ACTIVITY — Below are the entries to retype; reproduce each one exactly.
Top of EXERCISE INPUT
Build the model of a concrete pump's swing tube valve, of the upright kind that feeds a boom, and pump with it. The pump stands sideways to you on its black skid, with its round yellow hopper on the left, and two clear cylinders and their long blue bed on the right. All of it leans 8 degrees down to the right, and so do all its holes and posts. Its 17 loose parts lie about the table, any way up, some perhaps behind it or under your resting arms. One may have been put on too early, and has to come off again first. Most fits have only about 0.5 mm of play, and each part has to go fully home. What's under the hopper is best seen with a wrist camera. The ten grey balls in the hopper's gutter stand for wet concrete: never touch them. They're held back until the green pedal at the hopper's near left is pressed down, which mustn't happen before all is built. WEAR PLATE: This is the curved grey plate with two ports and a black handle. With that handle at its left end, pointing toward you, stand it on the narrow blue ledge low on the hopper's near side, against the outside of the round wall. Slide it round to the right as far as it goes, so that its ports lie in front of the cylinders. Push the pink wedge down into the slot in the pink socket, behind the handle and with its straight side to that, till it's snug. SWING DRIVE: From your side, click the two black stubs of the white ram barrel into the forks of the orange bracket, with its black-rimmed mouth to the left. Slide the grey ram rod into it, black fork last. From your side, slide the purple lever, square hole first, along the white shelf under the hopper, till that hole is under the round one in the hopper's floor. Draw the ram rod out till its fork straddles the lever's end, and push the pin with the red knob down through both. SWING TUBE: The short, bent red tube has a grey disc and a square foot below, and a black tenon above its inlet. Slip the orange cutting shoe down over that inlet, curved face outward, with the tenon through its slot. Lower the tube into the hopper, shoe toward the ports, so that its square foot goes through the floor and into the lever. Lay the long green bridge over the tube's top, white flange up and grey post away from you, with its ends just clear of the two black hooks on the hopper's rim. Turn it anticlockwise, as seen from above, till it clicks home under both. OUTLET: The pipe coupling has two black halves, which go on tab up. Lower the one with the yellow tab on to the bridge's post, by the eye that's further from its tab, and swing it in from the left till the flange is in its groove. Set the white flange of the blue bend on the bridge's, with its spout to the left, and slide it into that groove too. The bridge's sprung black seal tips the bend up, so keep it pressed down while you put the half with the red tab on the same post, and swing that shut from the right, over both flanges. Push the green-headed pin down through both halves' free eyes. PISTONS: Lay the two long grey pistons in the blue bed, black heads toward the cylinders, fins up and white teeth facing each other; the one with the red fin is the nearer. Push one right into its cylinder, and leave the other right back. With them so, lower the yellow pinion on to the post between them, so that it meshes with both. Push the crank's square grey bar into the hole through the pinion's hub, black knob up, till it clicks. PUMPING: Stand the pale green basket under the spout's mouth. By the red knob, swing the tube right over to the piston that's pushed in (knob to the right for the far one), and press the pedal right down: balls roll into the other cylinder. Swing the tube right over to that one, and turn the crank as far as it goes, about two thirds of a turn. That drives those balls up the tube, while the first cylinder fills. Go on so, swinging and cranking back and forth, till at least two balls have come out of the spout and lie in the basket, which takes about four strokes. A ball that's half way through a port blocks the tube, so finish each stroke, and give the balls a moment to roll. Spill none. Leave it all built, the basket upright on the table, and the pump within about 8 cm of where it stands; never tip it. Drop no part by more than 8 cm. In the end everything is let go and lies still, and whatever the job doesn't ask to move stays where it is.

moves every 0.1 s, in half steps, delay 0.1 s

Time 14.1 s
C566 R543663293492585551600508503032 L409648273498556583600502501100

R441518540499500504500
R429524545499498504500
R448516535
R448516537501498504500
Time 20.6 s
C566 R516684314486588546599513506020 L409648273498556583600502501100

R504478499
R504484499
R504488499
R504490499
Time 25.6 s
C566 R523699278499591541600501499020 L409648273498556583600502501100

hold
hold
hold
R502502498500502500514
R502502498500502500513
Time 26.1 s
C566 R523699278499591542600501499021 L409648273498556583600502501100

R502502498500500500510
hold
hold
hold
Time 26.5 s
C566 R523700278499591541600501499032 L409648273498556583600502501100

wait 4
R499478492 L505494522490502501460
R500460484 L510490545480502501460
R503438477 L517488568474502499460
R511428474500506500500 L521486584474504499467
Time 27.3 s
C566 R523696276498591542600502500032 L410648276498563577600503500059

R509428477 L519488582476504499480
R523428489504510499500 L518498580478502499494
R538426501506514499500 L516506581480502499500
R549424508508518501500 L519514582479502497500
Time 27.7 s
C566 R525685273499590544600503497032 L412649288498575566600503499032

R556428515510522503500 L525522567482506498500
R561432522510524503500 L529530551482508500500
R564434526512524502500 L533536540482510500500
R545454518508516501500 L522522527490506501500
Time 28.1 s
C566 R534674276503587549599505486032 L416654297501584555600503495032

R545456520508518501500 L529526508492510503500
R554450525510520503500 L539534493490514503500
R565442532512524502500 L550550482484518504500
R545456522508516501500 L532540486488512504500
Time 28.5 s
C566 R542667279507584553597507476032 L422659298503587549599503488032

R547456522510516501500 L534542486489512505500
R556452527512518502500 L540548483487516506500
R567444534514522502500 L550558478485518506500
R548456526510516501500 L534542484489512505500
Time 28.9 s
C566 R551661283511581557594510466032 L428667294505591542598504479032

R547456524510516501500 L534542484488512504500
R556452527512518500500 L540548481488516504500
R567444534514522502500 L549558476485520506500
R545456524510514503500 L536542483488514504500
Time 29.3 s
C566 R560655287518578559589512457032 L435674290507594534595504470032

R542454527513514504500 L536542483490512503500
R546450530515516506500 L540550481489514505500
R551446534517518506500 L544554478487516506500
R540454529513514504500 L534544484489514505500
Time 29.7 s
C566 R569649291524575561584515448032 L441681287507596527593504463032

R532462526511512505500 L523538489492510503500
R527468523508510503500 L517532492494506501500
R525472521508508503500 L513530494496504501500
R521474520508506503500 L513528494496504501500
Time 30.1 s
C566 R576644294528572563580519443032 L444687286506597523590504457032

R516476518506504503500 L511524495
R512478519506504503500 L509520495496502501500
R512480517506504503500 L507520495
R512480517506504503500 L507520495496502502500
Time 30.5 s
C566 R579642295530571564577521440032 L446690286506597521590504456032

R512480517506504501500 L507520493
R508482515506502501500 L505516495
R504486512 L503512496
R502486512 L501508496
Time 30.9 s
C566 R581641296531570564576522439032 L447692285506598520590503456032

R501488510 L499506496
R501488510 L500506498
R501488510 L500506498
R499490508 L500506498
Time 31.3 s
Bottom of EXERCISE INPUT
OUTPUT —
Build the model of a concrete pump's swing tube valve, of the upright kind that feeds a boom, and pump with it. The pump stands sideways to you on its black skid, with its round yellow hopper on the left, and two clear cylinders and their long blue bed on the right. All of it leans 8 degrees down to the right, and so do all its holes and posts. Its 17 loose parts lie about the table, any way up, some perhaps behind it or under your resting arms. One may have been put on too early, and has to come off again first. Most fits have only about 0.5 mm of play, and each part has to go fully home. What's under the hopper is best seen with a wrist camera. The ten grey balls in the hopper's gutter stand for wet concrete: never touch them. They're held back until the green pedal at the hopper's near left is pressed down, which mustn't happen before all is built. WEAR PLATE: This is the curved grey plate with two ports and a black handle. With that handle at its left end, pointing toward you, stand it on the narrow blue ledge low on the hopper's near side, against the outside of the round wall. Slide it round to the right as far as it goes, so that its ports lie in front of the cylinders. Push the pink wedge down into the slot in the pink socket, behind the handle and with its straight side to that, till it's snug. SWING DRIVE: From your side, click the two black stubs of the white ram barrel into the forks of the orange bracket, with its black-rimmed mouth to the left. Slide the grey ram rod into it, black fork last. From your side, slide the purple lever, square hole first, along the white shelf under the hopper, till that hole is under the round one in the hopper's floor. Draw the ram rod out till its fork straddles the lever's end, and push the pin with the red knob down through both. SWING TUBE: The short, bent red tube has a grey disc and a square foot below, and a black tenon above its inlet. Slip the orange cutting shoe down over that inlet, curved face outward, with the tenon through its slot. Lower the tube into the hopper, shoe toward the ports, so that its square foot goes through the floor and into the lever. Lay the long green bridge over the tube's top, white flange up and grey post away from you, with its ends just clear of the two black hooks on the hopper's rim. Turn it anticlockwise, as seen from above, till it clicks home under both. OUTLET: The pipe coupling has two black halves, which go on tab up. Lower the one with the yellow tab on to the bridge's post, by the eye that's further from its tab, and swing it in from the left till the flange is in its groove. Set the white flange of the blue bend on the bridge's, with its spout to the left, and slide it into that groove too. The bridge's sprung black seal tips the bend up, so keep it pressed down while you put the half with the red tab on the same post, and swing that shut from the right, over both flanges. Push the green-headed pin down through both halves' free eyes. PISTONS: Lay the two long grey pistons in the blue bed, black heads toward the cylinders, fins up and white teeth facing each other; the one with the red fin is the nearer. Push one right into its cylinder, and leave the other right back. With them so, lower the yellow pinion on to the post between them, so that it meshes with both. Push the crank's square grey bar into the hole through the pinion's hub, black knob up, till it clicks. PUMPING: Stand the pale green basket under the spout's mouth. By the red knob, swing the tube right over to the piston that's pushed in (knob to the right for the far one), and press the pedal right down: balls roll into the other cylinder. Swing the tube right over to that one, and turn the crank as far as it goes, about two thirds of a turn. That drives those balls up the tube, while the first cylinder fills. Go on so, swinging and cranking back and forth, till at least two balls have come out of the spout and lie in the basket, which takes about four strokes. A ball that's half way through a port blocks the tube, so finish each stroke, and give the balls a moment to roll. Spill none. Leave it all built, the basket upright on the table, and the pump within about 8 cm of where it stands; never tip it. Drop no part by more than 8 cm. In the end everything is let go and lies still, and whatever the job doesn't ask to move stays where it is.

moves every 0.1 s, in half steps, delay 0.1 s

Time 14.1 s
C566 R543663293492585551600508503032 L409648273498556583600502501100

R441518540499500504500
R429524545499498504500
R448516535
R448516537501498504500
Time 20.6 s
C566 R516684314486588546599513506020 L409648273498556583600502501100

R504478499
R504484499
R504488499
R504490499
Time 25.6 s
C566 R523699278499591541600501499020 L409648273498556583600502501100

hold
hold
hold
R502502498500502500514
R502502498500502500513
Time 26.1 s
C566 R523699278499591542600501499021 L409648273498556583600502501100

R502502498500500500510
hold
hold
hold
Time 26.5 s
C566 R523700278499591541600501499032 L409648273498556583600502501100

wait 4
R499478492 L505494522490502501460
R500460484 L510490545480502501460
R503438477 L517488568474502499460
R511428474500506500500 L521486584474504499467
Time 27.3 s
C566 R523696276498591542600502500032 L410648276498563577600503500059

R509428477 L519488582476504499480
R523428489504510499500 L518498580478502499494
R538426501506514499500 L516506581480502499500
R549424508508518501500 L519514582479502497500
Time 27.7 s
C566 R525685273499590544600503497032 L412649288498575566600503499032

R556428515510522503500 L525522567482506498500
R561432522510524503500 L529530551482508500500
R564434526512524502500 L533536540482510500500
R545454518508516501500 L522522527490506501500
Time 28.1 s
C566 R534674276503587549599505486032 L416654297501584555600503495032

R545456520508518501500 L529526508492510503500
R554450525510520503500 L539534493490514503500
R565442532512524502500 L550550482484518504500
R545456522508516501500 L532540486488512504500
Time 28.5 s
C566 R542667279507584553597507476032 L422659298503587549599503488032

R547456522510516501500 L534542486489512505500
R556452527512518502500 L540548483487516506500
R567444534514522502500 L550558478485518506500
R548456526510516501500 L534542484489512505500
Time 28.9 s
C566 R551661283511581557594510466032 L428667294505591542598504479032

R547456524510516501500 L534542484488512504500
R556452527512518500500 L540548481488516504500
R567444534514522502500 L549558476485520506500
R545456524510514503500 L536542483488514504500
Time 29.3 s
C566 R560655287518578559589512457032 L435674290507594534595504470032

R542454527513514504500 L536542483490512503500
R546450530515516506500 L540550481489514505500
R551446534517518506500 L544554478487516506500
R540454529513514504500 L534544484489514505500
Time 29.7 s
C566 R569649291524575561584515448032 L441681287507596527593504463032

R532462526511512505500 L523538489492510503500
R527468523508510503500 L517532492494506501500
R525472521508508503500 L513530494496504501500
R521474520508506503500 L513528494496504501500
Time 30.1 s
C566 R576644294528572563580519443032 L444687286506597523590504457032

R516476518506504503500 L511524495
R512478519506504503500 L509520495496502501500
R512480517506504503500 L507520495
R512480517506504503500 L507520495496502502500
Time 30.5 s
C566 R579642295530571564577521440032 L446690286506597521590504456032

R512480517506504501500 L507520493
R508482515506502501500 L505516495
R504486512 L503512496
R502486512 L501508496
Time 30.9 s
C566 R581641296531570564576522439032 L447692285506598520590503456032

R501488510 L499506496
R501488510 L500506498
R501488510 L500506498
R499490508 L500506498
Time 31.3 s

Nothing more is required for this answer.